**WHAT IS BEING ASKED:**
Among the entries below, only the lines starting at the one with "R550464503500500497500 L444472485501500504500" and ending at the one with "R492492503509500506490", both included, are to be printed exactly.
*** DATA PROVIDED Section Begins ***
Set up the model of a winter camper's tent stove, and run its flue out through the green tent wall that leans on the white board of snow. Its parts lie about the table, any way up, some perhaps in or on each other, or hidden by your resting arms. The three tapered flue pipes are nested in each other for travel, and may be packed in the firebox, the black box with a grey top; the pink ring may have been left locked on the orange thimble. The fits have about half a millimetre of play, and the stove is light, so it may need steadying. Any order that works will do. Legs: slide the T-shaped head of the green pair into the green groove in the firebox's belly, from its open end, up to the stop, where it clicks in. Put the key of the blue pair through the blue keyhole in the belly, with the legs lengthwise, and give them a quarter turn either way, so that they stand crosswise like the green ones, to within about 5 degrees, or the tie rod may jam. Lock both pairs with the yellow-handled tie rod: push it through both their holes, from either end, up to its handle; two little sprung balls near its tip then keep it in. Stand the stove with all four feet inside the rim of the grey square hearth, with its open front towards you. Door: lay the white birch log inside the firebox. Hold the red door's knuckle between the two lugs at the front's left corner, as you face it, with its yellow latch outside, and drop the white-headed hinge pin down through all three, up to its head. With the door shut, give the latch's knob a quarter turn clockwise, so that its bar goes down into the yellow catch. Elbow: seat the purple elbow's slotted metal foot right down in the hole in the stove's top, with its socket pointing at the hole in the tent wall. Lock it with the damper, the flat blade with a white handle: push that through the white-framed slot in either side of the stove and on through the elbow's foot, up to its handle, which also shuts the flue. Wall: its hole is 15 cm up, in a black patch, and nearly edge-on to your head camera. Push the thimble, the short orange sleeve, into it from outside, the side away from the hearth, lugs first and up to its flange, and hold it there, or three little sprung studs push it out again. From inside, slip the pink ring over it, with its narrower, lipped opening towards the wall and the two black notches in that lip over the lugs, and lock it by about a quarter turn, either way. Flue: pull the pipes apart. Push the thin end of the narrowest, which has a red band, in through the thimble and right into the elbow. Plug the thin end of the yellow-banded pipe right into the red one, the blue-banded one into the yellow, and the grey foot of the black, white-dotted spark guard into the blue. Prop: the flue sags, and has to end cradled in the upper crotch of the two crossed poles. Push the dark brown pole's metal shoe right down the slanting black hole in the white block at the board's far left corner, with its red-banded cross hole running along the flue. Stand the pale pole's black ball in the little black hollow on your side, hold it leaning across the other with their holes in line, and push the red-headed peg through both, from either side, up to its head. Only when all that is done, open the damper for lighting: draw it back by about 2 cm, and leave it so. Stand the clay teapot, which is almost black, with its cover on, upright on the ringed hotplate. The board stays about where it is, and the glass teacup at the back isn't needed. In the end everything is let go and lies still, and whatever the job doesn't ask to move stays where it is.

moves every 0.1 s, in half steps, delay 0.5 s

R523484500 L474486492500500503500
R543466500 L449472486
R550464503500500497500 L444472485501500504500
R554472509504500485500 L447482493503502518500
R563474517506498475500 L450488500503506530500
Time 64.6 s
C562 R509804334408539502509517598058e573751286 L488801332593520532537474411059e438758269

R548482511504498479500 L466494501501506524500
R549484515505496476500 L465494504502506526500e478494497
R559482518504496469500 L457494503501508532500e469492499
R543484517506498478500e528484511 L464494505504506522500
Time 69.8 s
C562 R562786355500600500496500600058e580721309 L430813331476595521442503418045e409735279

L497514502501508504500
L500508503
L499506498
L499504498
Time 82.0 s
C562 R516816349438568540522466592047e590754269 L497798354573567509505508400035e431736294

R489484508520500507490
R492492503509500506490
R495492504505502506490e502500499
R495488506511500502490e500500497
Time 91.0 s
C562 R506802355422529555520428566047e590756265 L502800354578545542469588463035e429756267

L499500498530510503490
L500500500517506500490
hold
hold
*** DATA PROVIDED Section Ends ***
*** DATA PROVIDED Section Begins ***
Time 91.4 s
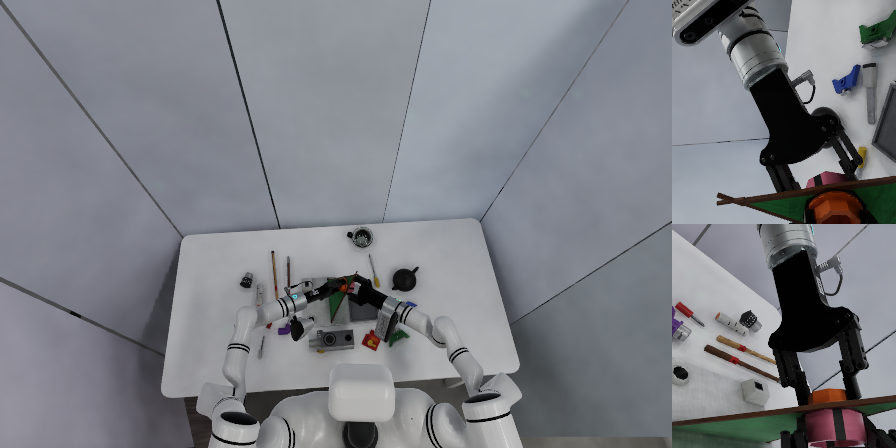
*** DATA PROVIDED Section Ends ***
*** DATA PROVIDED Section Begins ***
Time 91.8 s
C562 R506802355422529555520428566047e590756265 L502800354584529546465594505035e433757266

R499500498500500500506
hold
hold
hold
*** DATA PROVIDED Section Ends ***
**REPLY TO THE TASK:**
R550464503500500497500 L444472485501500504500
R554472509504500485500 L447482493503502518500
R563474517506498475500 L450488500503506530500
Time 64.6 s
C562 R509804334408539502509517598058e573751286 L488801332593520532537474411059e438758269

R548482511504498479500 L466494501501506524500
R549484515505496476500 L465494504502506526500e478494497
R559482518504496469500 L457494503501508532500e469492499
R543484517506498478500e528484511 L464494505504506522500
Time 69.8 s
C562 R562786355500600500496500600058e580721309 L430813331476595521442503418045e409735279

L497514502501508504500
L500508503
L499506498
L499504498
Time 82.0 s
C562 R516816349438568540522466592047e590754269 L497798354573567509505508400035e431736294

R489484508520500507490
R492492503509500506490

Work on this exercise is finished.